I have a 2D problem and I have periodic boundary conditions in the axis y. When x=-1 and x=1

def periodic_boundary(x, domain): return domain and (np.isclose(-1, x[0], rtol=1e-02 )) or (np.isclose(1, x[0], rtol=1e-02 ))

periodic_condition = dde.PeriodicBC(geometry_rectangle, 1, periodic_boundary, derivative_order= 0) periodic_condition_derivate = dde.PeriodicBC(geometry_rectangle, 1, periodic_boundary, derivative_order=1)

The thing is that when I put component = 1 then the loss function that I have in the axis es always 0, and I can't understand why.

Also I wanted to ask you, How can I implement hard periodic boundary conditions?
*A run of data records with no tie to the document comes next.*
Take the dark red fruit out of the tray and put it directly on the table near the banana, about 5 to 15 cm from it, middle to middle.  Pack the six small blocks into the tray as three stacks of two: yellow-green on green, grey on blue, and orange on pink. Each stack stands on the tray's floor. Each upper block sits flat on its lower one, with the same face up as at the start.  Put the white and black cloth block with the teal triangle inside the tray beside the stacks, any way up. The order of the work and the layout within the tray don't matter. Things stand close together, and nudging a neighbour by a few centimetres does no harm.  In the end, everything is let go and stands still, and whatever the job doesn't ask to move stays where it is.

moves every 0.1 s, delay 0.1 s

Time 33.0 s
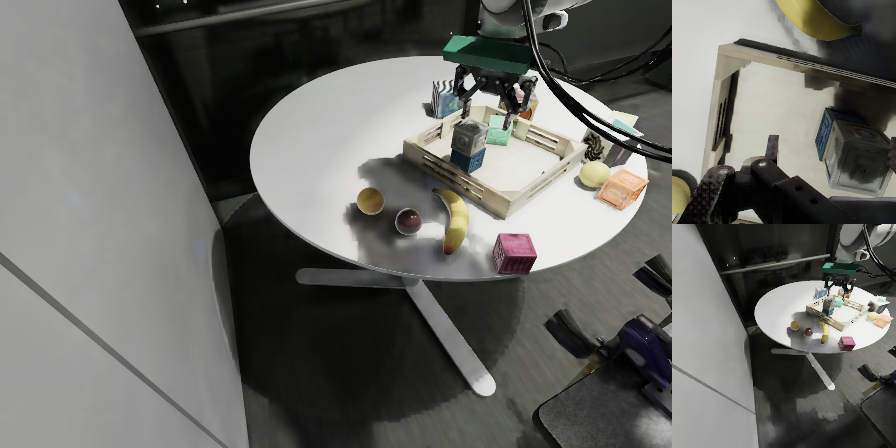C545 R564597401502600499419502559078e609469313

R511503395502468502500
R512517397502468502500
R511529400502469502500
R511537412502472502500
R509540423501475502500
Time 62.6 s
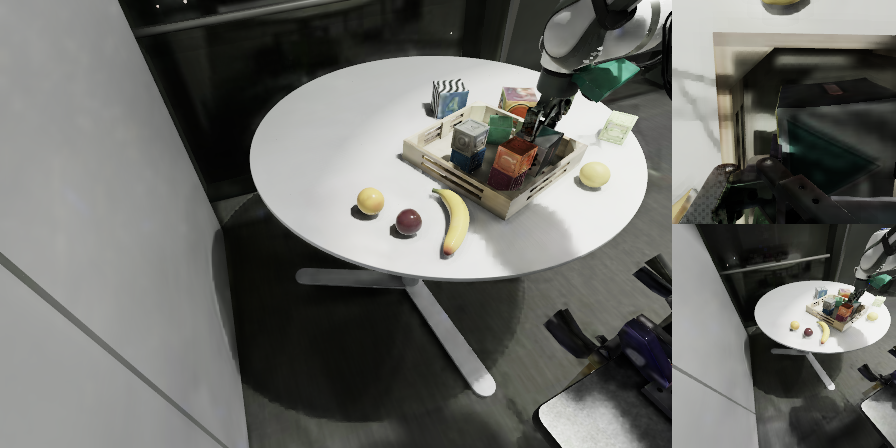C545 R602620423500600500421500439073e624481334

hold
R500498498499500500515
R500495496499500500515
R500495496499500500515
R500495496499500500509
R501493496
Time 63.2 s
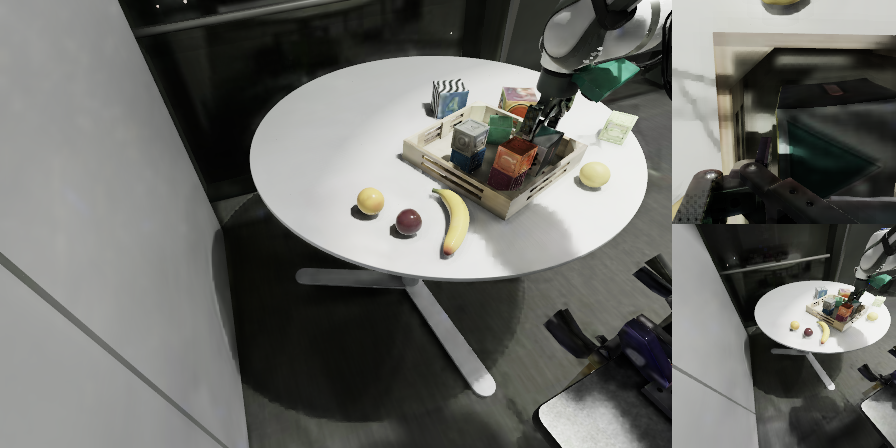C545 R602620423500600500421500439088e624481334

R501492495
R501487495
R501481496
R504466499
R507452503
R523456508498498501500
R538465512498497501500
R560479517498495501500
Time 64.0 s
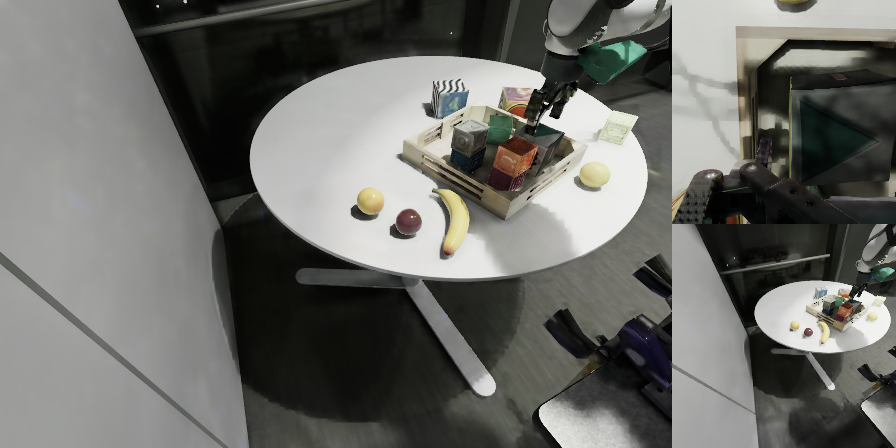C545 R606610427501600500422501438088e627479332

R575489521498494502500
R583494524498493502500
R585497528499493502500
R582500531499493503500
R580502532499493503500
Thank you sooo much in advance!

lululxvi commented 2 years ago

periodic boundary conditions in the x direction or y direction?

camolina2 commented 2 years ago

Thank you so much for your quick response.

The periodic boundary conditions are in the y direction. I mean, $u(x=-1, y ) = u(x=1, y)$.

Thank you sooo much!

lululxvi commented 2 years ago
Little7776 commented 2 years ago

@camolina2 Hello, your variable range is (- 180,180). Do you need to rescale to (- 1,1) when inputting the network? If so, could you tell me how to do it?